1. Introduction
TEI Lex-0 is both a technical specification and a set of community-based recommendations for encoding machine-readable dictionaries. It is rooted in the Guidelines of the Text Encoding Initiative (TEI) and delivered as a customization of the TEI schema.
Following the spirit of TEI Analytics, developed in the context of the MONK project (Zillig 2009), TEI Lex-0 aims at establishing a baseline encoding and a target format to facilitate the interoperability of heterogeneously encoded lexical resources. This is important both in the context of building lexical infrastructures as such (Ermolaev and Tasovac 2012) and in the context of developing generic TEI-aware tools such as dictionary viewers and profilers.

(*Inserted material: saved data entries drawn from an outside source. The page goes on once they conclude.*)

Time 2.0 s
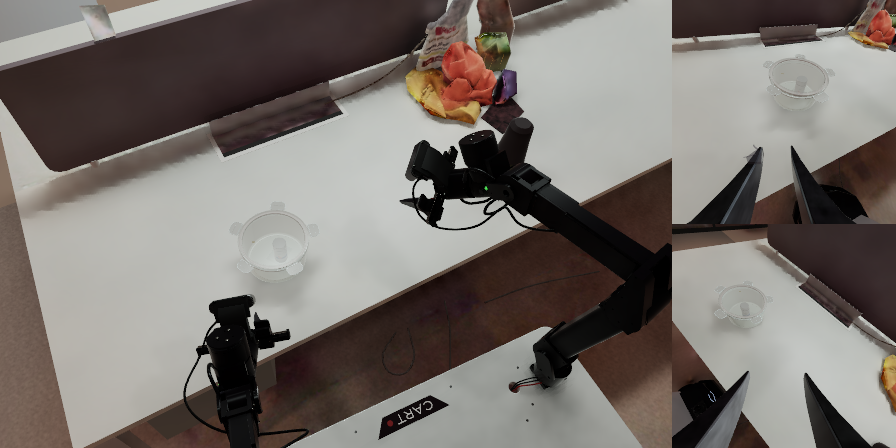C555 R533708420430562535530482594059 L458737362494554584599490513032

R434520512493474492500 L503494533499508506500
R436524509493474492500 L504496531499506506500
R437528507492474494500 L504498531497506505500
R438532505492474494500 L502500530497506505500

For the latest changes, see our revision history.
1.1. The community
Preliminary work for the establishment of TEI Lex-0 started in the Working Group "Retrodigitised Dictionaries" lead by Toma Tasovac and Vera Hildenbrandt as part of the COST Action European Network of e-Lexicography (ENeL). Upon the completion of the COST Action, the work on TEI Lex-0 was taken up by the DARIAH Working Group "Lexical Resources". Currently, the work on TEI Lex-0 is also supported by the H2020-funded European Lexicographic Infrastructure (ELEXIS).

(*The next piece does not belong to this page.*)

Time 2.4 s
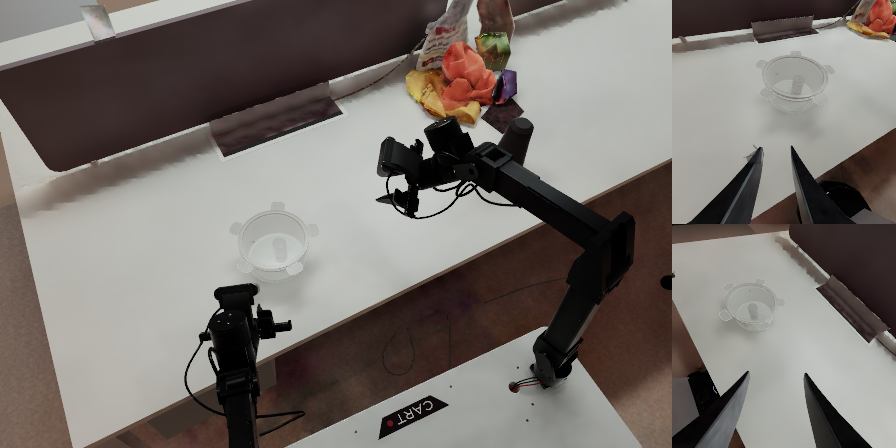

1.1.1. DARIAH Working Group
The DARIAH Working Group on Lexical Resources is a self-organized scholarly community working under the auspices of the pan-European Digital Research Infrastructure for Arts and Humanities (DARIAH-EU). The goals of the WG are:
- to explore, assess and recommend standard tools and methods for the creation, application and dissemination of born-digital and retro-digitized lexical resources (dictionaries, lexicons, thesauri, word lists etc.) as well as other, similar kinds of structured data (gazetteers, almanacs, encyclopaedias etc.); and
- to foster, develop and publicize digitally-enabled lexicographic research from a cross-disciplinary and transnational perspective.

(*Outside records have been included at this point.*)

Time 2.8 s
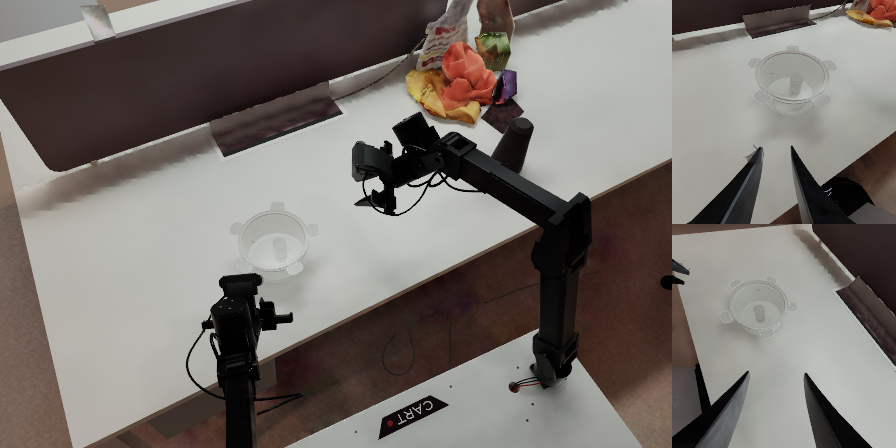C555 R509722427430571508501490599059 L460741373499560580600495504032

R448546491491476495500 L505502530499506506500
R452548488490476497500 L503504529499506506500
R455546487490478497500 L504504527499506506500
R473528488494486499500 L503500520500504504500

The WG focuses on the application and explication of existing standards, both onomasiological (TMF, TBX and SKOS) and semasiological (LMF, TEI, and Ontolex); draws upon the expertise of various DARIAH partners who are active in this field; and collaborates with relevant external projects and associations, such as the European Lexicographic Infrastructure (ELEXIS) and CLARIN in order to ascertain the widest possible reach of the Working Group’s results.
At the same time, the WG pursues a strong research-driven agenda on the diversity of European lexicographic heritage. In addition to investigating pan-European vocabularies and multiple dimensions of lexical borrowing, the working group evaluates current practices and formulates guidelines on data enrichment and mutual linking of existing electronic dictionaries in view of their common European heritage.
WG Chairs

Laurent Romary is Directeur de Recherche at Inria (team ALMAnaCH (France)). He received a PhD degree in computational linguistics in 1989 and his Habilitation in 1999. He carries out research on the modelling of semi-structured documents, with a specific emphasis on texts and linguistic resources. He has been active in standardisation activities with ISO, as chair of committee ISO/TC 37/SC 4 (2002-2014), chair of ISO/TC 37 (2016-) and the Text Encoding Initiative, as member (2001-2011) and chair (2008-2011) of its Technical Council. He also has a long-standing implication in open science related activities.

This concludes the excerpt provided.